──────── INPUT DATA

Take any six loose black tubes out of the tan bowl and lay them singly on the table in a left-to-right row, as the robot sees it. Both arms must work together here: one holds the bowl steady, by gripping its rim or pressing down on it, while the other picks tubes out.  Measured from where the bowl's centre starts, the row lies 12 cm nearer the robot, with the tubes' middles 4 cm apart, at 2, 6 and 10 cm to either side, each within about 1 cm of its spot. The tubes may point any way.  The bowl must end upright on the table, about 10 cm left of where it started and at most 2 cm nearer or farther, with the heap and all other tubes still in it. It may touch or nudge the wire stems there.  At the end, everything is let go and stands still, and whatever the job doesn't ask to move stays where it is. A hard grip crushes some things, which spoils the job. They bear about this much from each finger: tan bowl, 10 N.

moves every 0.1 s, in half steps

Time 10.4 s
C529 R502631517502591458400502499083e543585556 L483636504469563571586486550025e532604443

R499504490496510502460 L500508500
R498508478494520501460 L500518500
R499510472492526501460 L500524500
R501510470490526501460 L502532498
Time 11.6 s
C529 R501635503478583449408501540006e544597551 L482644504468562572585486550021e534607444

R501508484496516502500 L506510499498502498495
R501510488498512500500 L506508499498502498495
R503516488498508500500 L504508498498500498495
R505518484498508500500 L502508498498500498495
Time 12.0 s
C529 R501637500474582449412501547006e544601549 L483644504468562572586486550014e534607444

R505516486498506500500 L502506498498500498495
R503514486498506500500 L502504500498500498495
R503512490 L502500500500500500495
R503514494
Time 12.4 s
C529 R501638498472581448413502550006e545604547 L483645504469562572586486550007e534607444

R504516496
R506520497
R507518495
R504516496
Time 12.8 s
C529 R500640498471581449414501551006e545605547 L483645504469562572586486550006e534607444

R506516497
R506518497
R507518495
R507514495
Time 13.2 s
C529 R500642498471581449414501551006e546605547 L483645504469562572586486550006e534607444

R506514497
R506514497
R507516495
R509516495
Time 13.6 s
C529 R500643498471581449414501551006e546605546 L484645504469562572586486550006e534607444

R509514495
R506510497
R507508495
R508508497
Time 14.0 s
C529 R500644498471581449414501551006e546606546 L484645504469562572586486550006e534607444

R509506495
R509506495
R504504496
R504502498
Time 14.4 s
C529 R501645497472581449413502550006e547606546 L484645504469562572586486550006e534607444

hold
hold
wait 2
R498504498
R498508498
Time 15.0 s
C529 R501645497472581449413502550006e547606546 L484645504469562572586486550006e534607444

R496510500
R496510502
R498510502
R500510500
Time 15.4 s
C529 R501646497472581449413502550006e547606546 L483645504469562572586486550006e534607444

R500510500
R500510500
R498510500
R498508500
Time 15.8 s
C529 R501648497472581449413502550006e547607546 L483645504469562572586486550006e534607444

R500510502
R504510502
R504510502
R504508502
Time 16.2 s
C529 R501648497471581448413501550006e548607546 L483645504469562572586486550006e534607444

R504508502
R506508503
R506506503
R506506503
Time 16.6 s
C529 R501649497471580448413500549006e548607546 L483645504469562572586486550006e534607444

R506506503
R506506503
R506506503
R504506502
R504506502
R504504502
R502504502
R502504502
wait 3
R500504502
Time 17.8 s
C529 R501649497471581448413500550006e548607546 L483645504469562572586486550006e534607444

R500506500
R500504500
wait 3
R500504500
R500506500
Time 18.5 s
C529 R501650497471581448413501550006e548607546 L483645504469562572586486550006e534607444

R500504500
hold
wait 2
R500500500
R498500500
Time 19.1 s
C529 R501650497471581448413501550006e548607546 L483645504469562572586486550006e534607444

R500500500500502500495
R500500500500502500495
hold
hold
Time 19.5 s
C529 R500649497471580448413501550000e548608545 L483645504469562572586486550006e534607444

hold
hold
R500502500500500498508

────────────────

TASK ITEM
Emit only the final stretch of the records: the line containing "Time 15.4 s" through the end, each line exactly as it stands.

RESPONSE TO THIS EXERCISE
Time 15.4 s
C529 R501646497472581449413502550006e547606546 L483645504469562572586486550006e534607444

R500510500
R500510500
R498510500
R498508500
Time 15.8 s
C529 R501648497472581449413502550006e547607546 L483645504469562572586486550006e534607444

R500510502
R504510502
R504510502
R504508502
Time 16.2 s
C529 R501648497471581448413501550006e548607546 L483645504469562572586486550006e534607444

R504508502
R506508503
R506506503
R506506503
Time 16.6 s
C529 R501649497471580448413500549006e548607546 L483645504469562572586486550006e534607444

R506506503
R506506503
R506506503
R504506502
R504506502
R504504502
R502504502
R502504502
wait 3
R500504502
Time 17.8 s
C529 R501649497471581448413500550006e548607546 L483645504469562572586486550006e534607444

R500506500
R500504500
wait 3
R500504500
R500506500
Time 18.5 s
C529 R501650497471581448413501550006e548607546 L483645504469562572586486550006e534607444

R500504500
hold
wait 2
R500500500
R498500500
Time 19.1 s
C529 R501650497471581448413501550006e548607546 L483645504469562572586486550006e534607444

R500500500500502500495
R500500500500502500495
hold
hold
Time 19.5 s
C529 R500649497471580448413501550000e548608545 L483645504469562572586486550006e534607444

hold
hold
R500502500500500498508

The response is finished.